Policy levers: (iii) Access to Information • Necessary condition for innovation: access to K, info about technology, about markets (substitutes, market size, prices). • Innovation as “recombination of ideas”, hence wide knowledge base. • Policy: • Internet access, computer and search skills • Openness and competition in media, • Encourage knowledge intermediaries, • Transparency in businesses.
Policy levers: (iv) Availability of Finance for Innovation • Generalized problem, given information asymmetries, lack of collateral, lack of screening expertise; more acute in emerging economies! • Need “angel investors”, internal finance, VCs, etc.
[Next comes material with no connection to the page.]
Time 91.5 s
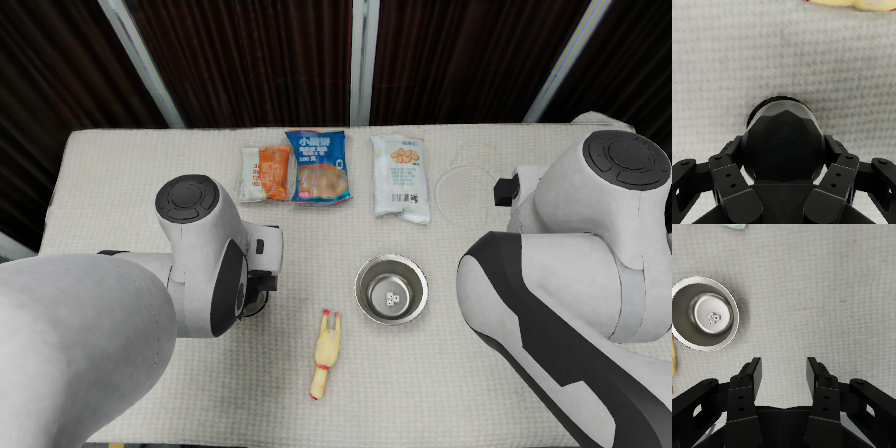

Not much available. • => • Preeminent government role: provide funding for innovation, many channels possible, e.g. matching grants, conditional loans, etc. • Lots of international experience – tap it!
Further policy issues for ECA countries • Legacy in many ECA countries: associate innovation with centralized research institutions, disconnected from market forces. • Need to metamorphose them into commercial R&D labs – not easy! • Think foremost of incentives to innovate, of demand stemming from open markets, and not just of supply of researchers…
But, is Innovation Policy a viable option for ECA economies, really? • Any country can do it, regardless of size, location, and stage of development, but policies should reflect all that. • Each and all countries should do it in order to embark in long term growth, • There is no alternative but to do it!